Elon Musk’s company signed an agreement last month with Australia’s Syrah Resources, which operates one of the world’s largest graphite mines in the southern African country. It’s a unique partnership between an electric vehicle manufacturer and a producer of the mineral that is critical for lithium-ion batteries. The value of the deal hasn’t been released.
Tesla will buy the material from the company’s processing plant in Vidalia, Louisiana, which sources graphite from its mine in Balama, Mozambique. The Austin, Texas-based electric automaker plans to buy up 80% of what the plant produces — 8,000 tons of graphite per year — starting in 2025, according to the agreement. Syrah must prove the material meets Tesla’s standards.
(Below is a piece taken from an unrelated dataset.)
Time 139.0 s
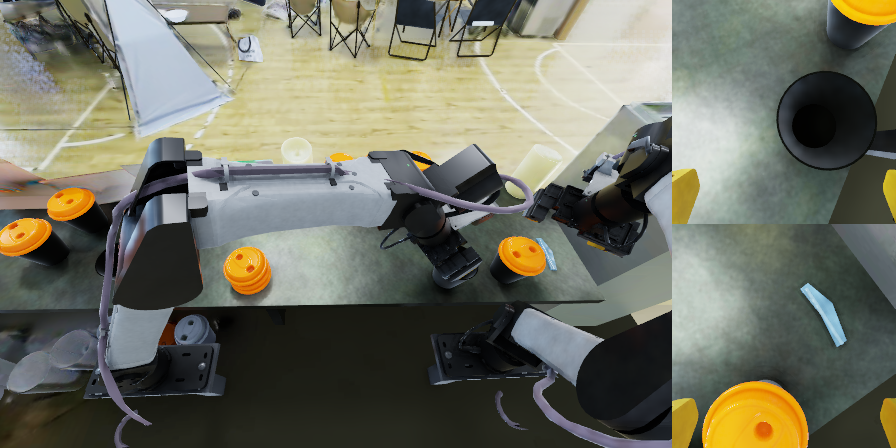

The deal is part of Tesla’s plan to ramp up its capacity to make its own batteries so it can reduce its dependence on China, which dominates global graphite markets, said Simon Moores of United Kingdom-based battery materials data and intelligence provider, Benchmark Mineral Intelligence.
“It starts at the top with geopolitics,” Moores said. “The U.S. wants to build enough capacity domestically to be able to build (lithium-ion batteries) within the USA. And this deal will permit Tesla to source graphite independent from China.”
Moores said producing the batteries in the U.S. will reduce some of the questions Tesla is facing about its ties to China, where there are environmental concerns at some mines. The automaker also has set up a showroom in the region of Xinjiang, where Chinese officials are accused of forced labor and other human rights abuses against mostly Muslim ethnic minorities.
A message was left seeking comment from Tesla, which has disbanded its media relations department.
The battery industry has been confronted with a short supply of graphite in recent months, Moores said. Graphite stores lithium inside a battery until it’s needed to generate electricity by splitting into charged ions and electrons.
It comes as every major automaker is racing to get into electric vehicles amid concerns about climate change.
Tesla is making almost a million electric cars per year, and sourcing enough batteries is its biggest constraint, he said.
“They’ve upped their own battery manufacturing capacity,” Moores said, but still “they can’t get enough batteries.”
A new battery factory that the company is building in its new hometown of Austin, Texas, will allow it to get closer to self-sufficiency, but Moores said it is still buying batteries from other manufacturers, “and that won’t change this decade.”
For instance, Tesla has a deal with Panasonic to make battery cells at the automaker’s battery factory near Reno, Nevada.
The deal with Syrah is part of a broader effort by automakers to secure relatively scarce raw materials for batteries as demand for electric vehicles is expected to grow, said Sam Abuelsamid, principal e-mobility analyst for Guidehouse Insights.
The deal also brings the graphite processed in Louisiana much closer to Tesla’s U.S. factories.
“The pandemic pointed out to us that we’ve got these long, long, long supply chains, and it doesn’t take much to disrupt a supply chain,” said Donald Sadoway, a professor of materials chemistry at the Massachusetts Institute of Technology. “Somebody could all of the sudden say, ‘We’re going to jack up the prices,’ or ‘We’re going to refuse to ship it.'”
It’s unlikely that the Tesla deal with Syrah will rankle the Chinese government because China has plenty of markets for its graphite, including increased domestic electric vehicle production, Abuelsamid said.
China, though, is Tesla’s biggest global market. It has a giant factory near Shanghai and sells about 450,000 vehicles per year there, compared with about 350,000 in the U.S., Abuelsamid said.
For the Australian mining firm, the deal is “crucial” because it has a non-Chinese purchaser for its graphite product, Moores said.
Syrah’s graphite mine in Mozambique’s northernmost province, Cabo Delgado, is one of the world’s largest, with an ability to produce 350,000 tons of flake graphite a year.
Cabo Delgado has faced violence in recent years by Islamic extremists, an insurgency that has recently extended inland from coastal areas toward the neighboring Niassa province.
The mine is on the main road connecting the Cabo Delgado and Niassa provinces, a thoroughfare that has been recently upgraded by a Chinese contractor. At a ceremony to reopen the road in December, President Filipe Nyusi called for vigilance so the road isn’t used by insurgents.